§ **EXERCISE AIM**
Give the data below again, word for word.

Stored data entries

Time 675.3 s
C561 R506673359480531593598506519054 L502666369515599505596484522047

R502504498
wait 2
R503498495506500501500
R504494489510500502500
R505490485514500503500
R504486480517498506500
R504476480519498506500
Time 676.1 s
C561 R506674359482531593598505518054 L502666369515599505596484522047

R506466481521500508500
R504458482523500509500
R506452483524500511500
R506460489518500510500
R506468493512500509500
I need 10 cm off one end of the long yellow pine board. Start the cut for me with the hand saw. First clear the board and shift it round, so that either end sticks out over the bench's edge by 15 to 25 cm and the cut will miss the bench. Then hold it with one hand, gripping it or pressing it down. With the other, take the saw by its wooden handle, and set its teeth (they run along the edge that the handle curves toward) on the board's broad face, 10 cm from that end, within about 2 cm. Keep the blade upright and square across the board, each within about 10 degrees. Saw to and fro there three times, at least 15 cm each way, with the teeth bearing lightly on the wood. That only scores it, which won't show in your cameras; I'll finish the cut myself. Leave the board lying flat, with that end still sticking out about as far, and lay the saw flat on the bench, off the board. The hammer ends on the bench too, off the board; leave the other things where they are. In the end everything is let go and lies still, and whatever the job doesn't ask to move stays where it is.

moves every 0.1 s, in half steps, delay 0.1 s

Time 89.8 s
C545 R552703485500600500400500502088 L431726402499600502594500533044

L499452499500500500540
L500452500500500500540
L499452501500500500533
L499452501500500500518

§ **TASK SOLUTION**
Time 675.3 s
C561 R506673359480531593598506519054 L502666369515599505596484522047

R502504498
wait 2
R503498495506500501500
R504494489510500502500
R505490485514500503500
R504486480517498506500
R504476480519498506500
Time 676.1 s
C561 R506674359482531593598505518054 L502666369515599505596484522047

R506466481521500508500
R504458482523500509500
R506452483524500511500
R506460489518500510500
R506468493512500509500
I need 10 cm off one end of the long yellow pine board. Start the cut for me with the hand saw. First clear the board and shift it round, so that either end sticks out over the bench's edge by 15 to 25 cm and the cut will miss the bench. Then hold it with one hand, gripping it or pressing it down. With the other, take the saw by its wooden handle, and set its teeth (they run along the edge that the handle curves toward) on the board's broad face, 10 cm from that end, within about 2 cm. Keep the blade upright and square across the board, each within about 10 degrees. Saw to and fro there three times, at least 15 cm each way, with the teeth bearing lightly on the wood. That only scores it, which won't show in your cameras; I'll finish the cut myself. Leave the board lying flat, with that end still sticking out about as far, and lay the saw flat on the bench, off the board. The hammer ends on the bench too, off the board; leave the other things where they are. In the end everything is let go and lies still, and whatever the job doesn't ask to move stays where it is.

moves every 0.1 s, in half steps, delay 0.1 s

Time 89.8 s
C545 R552703485500600500400500502088 L431726402499600502594500533044

L499452499500500500540
L500452500500500500540
L499452501500500500533
L499452501500500500518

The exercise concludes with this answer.